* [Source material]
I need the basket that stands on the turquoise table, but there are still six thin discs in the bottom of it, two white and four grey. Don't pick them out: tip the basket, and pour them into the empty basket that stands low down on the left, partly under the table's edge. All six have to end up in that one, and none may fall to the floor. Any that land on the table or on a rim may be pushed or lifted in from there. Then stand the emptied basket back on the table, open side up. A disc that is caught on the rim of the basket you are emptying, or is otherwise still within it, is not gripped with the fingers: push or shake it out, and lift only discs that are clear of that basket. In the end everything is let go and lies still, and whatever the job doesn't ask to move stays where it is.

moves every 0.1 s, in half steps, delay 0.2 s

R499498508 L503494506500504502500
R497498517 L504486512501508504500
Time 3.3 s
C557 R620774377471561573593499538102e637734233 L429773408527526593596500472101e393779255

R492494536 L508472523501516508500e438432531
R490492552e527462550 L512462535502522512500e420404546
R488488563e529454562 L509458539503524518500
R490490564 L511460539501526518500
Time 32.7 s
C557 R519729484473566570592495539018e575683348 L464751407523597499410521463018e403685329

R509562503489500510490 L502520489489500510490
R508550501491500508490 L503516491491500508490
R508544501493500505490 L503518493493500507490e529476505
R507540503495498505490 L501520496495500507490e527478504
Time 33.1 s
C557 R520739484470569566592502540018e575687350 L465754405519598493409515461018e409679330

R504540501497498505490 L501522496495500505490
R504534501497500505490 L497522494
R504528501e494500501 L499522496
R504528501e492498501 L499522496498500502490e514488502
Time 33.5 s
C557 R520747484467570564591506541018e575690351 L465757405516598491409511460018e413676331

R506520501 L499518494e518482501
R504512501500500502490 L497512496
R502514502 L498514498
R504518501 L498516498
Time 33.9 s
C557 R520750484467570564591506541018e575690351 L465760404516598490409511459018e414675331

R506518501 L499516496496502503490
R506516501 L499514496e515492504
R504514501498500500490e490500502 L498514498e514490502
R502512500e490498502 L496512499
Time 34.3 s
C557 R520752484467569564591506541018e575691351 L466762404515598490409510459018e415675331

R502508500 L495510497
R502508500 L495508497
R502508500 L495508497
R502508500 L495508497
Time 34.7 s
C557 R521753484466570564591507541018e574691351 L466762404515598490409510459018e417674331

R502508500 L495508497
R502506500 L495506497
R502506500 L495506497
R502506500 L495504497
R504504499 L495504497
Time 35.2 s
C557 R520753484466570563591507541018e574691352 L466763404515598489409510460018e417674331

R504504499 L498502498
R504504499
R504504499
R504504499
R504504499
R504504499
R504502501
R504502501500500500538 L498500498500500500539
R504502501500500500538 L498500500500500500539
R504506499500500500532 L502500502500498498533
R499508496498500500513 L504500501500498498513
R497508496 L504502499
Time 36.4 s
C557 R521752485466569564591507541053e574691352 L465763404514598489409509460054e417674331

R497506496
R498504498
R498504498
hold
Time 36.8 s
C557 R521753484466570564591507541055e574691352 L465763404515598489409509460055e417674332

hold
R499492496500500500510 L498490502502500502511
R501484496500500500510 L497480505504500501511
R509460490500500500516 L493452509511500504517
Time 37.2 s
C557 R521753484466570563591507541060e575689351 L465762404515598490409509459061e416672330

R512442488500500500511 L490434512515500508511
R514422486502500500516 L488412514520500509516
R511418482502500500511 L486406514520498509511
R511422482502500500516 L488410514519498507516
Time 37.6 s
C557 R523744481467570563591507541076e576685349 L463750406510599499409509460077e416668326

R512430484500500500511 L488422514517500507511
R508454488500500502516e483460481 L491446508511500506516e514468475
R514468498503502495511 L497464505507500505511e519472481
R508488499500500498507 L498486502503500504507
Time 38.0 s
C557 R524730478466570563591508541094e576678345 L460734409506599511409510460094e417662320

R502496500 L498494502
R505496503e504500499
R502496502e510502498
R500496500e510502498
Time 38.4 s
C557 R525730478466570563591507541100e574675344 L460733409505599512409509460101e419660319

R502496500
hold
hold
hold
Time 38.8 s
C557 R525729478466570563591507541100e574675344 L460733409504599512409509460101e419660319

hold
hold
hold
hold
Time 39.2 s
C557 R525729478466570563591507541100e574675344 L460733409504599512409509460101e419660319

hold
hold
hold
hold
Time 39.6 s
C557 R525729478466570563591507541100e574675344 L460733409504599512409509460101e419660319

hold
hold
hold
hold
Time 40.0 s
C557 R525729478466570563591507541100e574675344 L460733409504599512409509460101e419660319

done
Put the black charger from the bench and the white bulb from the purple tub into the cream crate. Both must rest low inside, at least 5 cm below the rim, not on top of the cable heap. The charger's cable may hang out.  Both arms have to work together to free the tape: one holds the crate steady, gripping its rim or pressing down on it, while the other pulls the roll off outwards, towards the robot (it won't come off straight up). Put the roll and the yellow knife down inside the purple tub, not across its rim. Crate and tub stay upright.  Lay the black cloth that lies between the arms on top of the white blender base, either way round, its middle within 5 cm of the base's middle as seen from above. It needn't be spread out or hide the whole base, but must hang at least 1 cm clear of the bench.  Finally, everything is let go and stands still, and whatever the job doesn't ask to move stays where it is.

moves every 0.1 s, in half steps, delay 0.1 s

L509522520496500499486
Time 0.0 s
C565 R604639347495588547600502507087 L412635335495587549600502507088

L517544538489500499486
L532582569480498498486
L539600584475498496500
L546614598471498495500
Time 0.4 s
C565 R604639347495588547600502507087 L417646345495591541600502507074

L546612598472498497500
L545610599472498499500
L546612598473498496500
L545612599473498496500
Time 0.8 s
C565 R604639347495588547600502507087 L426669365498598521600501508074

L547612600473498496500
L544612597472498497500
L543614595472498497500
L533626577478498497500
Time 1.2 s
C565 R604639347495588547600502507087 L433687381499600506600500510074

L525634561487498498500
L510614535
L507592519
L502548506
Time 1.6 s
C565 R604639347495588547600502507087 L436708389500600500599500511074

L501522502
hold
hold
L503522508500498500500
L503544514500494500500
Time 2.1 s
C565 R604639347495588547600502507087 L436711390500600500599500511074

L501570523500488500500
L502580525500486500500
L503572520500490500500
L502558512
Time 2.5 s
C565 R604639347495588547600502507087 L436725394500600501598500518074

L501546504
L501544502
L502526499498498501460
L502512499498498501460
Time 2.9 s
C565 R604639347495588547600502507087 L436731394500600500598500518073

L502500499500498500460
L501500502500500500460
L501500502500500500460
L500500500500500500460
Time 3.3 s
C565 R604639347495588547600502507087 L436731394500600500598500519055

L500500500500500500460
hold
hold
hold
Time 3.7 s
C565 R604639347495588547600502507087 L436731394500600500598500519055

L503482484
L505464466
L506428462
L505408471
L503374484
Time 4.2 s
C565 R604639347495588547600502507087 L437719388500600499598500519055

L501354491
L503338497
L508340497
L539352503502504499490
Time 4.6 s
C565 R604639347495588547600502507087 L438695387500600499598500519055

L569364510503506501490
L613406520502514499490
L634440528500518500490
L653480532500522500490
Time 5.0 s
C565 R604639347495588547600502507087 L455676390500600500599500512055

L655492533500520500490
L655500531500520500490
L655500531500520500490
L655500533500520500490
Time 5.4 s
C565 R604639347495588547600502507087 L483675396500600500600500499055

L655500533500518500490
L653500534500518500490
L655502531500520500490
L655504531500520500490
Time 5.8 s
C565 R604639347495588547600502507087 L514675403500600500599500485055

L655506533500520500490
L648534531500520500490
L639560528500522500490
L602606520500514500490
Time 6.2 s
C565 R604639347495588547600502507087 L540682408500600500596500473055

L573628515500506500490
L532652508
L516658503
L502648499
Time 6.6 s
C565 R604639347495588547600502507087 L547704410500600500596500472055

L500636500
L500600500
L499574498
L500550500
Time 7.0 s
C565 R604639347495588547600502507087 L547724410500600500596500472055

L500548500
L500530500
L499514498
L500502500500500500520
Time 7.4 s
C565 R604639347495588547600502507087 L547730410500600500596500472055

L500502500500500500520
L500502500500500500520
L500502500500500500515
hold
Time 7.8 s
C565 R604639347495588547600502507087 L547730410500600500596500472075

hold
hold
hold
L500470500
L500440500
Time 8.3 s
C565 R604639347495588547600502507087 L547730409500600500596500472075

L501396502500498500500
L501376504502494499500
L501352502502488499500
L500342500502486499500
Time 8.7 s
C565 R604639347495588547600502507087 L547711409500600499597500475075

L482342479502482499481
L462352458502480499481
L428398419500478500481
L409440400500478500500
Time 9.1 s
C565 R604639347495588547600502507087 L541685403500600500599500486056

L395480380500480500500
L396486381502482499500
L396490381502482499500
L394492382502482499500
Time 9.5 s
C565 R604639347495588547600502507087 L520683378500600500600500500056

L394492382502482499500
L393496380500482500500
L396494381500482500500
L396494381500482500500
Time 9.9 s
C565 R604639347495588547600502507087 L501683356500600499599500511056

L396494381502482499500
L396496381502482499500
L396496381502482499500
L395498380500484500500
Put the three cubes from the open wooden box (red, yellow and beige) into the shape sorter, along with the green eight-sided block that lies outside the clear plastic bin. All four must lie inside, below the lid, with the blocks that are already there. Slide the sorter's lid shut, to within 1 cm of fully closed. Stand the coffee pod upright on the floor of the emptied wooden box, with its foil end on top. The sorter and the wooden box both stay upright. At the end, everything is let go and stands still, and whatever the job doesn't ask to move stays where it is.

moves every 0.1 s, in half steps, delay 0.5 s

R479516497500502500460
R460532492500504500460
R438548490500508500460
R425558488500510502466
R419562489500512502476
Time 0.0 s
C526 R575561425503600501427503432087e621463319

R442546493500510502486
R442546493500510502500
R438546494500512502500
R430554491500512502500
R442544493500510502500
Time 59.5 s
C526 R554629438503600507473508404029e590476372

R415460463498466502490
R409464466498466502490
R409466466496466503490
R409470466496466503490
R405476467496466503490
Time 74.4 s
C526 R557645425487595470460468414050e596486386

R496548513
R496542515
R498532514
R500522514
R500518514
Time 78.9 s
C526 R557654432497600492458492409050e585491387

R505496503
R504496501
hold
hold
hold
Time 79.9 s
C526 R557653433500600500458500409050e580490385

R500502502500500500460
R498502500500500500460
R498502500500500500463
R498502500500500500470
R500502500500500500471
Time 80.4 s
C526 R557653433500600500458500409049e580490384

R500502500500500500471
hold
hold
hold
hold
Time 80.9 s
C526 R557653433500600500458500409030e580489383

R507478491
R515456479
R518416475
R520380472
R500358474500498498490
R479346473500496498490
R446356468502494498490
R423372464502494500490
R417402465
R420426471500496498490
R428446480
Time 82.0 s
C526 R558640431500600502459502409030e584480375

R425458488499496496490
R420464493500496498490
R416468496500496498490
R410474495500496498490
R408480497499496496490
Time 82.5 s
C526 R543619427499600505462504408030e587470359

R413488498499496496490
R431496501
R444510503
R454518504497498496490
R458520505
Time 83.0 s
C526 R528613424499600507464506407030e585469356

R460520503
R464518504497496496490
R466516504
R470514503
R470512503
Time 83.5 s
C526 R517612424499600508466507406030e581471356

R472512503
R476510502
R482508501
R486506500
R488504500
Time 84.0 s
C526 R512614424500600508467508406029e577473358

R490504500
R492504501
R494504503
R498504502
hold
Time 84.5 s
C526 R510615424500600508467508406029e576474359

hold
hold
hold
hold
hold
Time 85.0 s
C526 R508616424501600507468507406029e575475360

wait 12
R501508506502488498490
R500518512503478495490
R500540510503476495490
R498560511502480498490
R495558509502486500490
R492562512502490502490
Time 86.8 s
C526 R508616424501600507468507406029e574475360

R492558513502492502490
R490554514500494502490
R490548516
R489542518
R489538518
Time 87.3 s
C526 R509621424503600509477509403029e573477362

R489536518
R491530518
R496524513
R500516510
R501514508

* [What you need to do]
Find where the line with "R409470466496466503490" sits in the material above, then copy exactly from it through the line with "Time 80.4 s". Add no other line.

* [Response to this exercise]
R409470466496466503490
R405476467496466503490
Time 74.4 s
C526 R557645425487595470460468414050e596486386

R496548513
R496542515
R498532514
R500522514
R500518514
Time 78.9 s
C526 R557654432497600492458492409050e585491387

R505496503
R504496501
hold
hold
hold
Time 79.9 s
C526 R557653433500600500458500409050e580490385

R500502502500500500460
R498502500500500500460
R498502500500500500463
R498502500500500500470
R500502500500500500471
Time 80.4 s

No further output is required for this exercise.